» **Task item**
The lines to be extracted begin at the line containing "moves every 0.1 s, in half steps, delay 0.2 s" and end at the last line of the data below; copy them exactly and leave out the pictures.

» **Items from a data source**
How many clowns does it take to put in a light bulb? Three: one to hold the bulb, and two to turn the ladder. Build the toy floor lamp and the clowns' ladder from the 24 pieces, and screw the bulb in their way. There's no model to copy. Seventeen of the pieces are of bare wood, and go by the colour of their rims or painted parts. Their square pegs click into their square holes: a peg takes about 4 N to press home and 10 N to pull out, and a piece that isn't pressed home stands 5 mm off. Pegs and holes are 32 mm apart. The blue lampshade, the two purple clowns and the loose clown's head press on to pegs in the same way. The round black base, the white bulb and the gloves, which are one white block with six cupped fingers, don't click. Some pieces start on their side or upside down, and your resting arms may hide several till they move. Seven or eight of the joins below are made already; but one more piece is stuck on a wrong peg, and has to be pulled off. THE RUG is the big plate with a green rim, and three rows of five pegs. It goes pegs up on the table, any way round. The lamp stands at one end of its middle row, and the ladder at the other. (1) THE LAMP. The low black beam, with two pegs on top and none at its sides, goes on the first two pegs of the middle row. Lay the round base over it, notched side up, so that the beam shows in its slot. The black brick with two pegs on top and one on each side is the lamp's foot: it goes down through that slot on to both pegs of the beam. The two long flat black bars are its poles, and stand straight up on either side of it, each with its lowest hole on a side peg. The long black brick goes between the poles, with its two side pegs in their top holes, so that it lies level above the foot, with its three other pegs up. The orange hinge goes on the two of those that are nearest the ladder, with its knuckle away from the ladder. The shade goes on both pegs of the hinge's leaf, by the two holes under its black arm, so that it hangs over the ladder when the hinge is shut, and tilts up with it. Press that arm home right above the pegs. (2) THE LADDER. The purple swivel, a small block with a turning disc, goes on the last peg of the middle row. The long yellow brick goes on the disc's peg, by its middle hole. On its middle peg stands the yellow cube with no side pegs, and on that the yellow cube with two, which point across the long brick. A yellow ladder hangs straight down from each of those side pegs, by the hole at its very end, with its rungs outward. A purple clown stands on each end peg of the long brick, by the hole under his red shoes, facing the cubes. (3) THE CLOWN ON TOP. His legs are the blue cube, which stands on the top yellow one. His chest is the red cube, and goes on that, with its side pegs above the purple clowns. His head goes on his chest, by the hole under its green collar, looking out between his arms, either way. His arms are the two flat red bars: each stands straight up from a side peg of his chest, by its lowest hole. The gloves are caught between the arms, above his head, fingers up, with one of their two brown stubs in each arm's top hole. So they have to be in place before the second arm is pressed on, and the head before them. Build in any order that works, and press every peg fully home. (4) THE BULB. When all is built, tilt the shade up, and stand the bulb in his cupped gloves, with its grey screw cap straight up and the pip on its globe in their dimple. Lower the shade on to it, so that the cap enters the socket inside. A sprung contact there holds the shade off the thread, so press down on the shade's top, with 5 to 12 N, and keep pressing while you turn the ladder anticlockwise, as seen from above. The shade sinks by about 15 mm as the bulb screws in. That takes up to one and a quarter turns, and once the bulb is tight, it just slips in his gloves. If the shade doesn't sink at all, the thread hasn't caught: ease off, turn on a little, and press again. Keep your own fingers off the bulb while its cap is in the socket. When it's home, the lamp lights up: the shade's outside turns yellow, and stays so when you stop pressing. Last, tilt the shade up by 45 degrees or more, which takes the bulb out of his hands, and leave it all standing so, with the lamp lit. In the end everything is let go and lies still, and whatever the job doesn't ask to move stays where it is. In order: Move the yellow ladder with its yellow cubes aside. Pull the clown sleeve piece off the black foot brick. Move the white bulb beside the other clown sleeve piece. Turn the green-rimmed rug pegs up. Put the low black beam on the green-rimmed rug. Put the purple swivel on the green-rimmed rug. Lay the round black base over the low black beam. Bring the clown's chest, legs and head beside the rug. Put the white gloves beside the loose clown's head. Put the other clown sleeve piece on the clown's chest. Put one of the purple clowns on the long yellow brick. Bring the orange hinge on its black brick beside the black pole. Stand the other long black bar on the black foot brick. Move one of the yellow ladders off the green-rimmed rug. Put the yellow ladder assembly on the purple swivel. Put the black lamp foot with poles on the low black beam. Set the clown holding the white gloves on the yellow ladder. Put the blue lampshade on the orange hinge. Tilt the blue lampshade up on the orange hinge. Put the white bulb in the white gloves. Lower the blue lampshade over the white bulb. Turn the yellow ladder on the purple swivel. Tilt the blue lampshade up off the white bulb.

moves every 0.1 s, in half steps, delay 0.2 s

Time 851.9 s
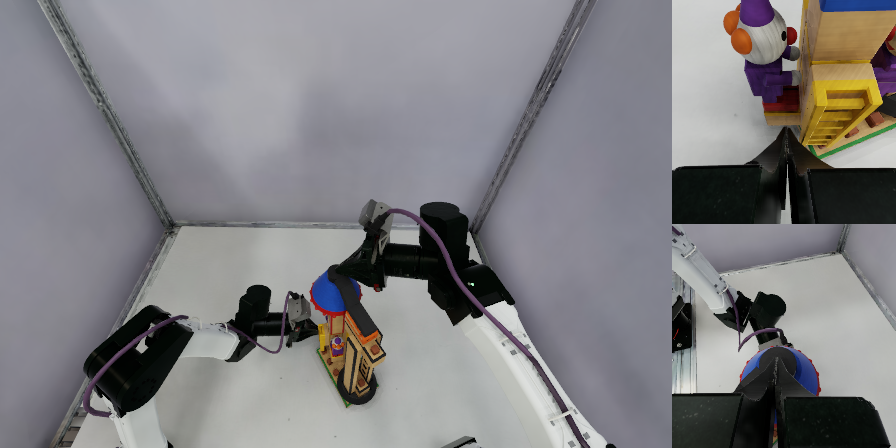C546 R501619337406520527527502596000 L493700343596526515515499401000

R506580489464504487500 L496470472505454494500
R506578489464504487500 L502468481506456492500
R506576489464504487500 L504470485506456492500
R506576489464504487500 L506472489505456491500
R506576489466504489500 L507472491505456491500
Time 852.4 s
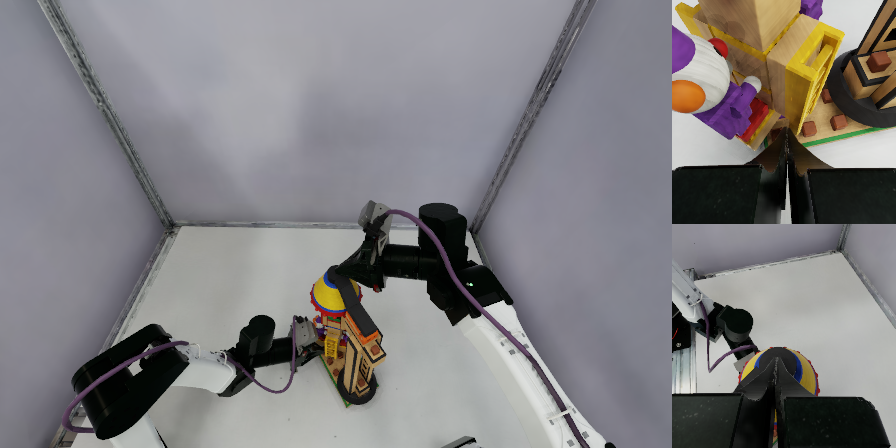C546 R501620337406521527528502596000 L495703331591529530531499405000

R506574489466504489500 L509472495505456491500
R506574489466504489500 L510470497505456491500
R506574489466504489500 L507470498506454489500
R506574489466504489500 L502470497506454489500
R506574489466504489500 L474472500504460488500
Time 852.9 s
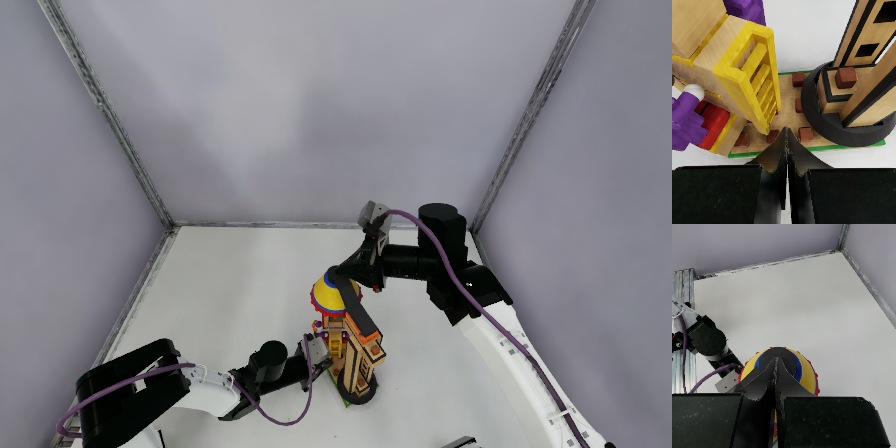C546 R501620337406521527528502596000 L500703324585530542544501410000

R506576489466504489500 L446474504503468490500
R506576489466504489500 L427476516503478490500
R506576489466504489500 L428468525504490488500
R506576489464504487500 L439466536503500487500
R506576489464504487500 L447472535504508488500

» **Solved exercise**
moves every 0.1 s, in half steps, delay 0.2 s

Time 851.9 s
C546 R501619337406520527527502596000 L493700343596526515515499401000

R506580489464504487500 L496470472505454494500
R506578489464504487500 L502468481506456492500
R506576489464504487500 L504470485506456492500
R506576489464504487500 L506472489505456491500
R506576489466504489500 L507472491505456491500
Time 852.4 s
C546 R501620337406521527528502596000 L495703331591529530531499405000

R506574489466504489500 L509472495505456491500
R506574489466504489500 L510470497505456491500
R506574489466504489500 L507470498506454489500
R506574489466504489500 L502470497506454489500
R506574489466504489500 L474472500504460488500
Time 852.9 s
C546 R501620337406521527528502596000 L500703324585530542544501410000

R506576489466504489500 L446474504503468490500
R506576489466504489500 L427476516503478490500
R506576489466504489500 L428468525504490488500
R506576489464504487500 L439466536503500487500
R506576489464504487500 L447472535504508488500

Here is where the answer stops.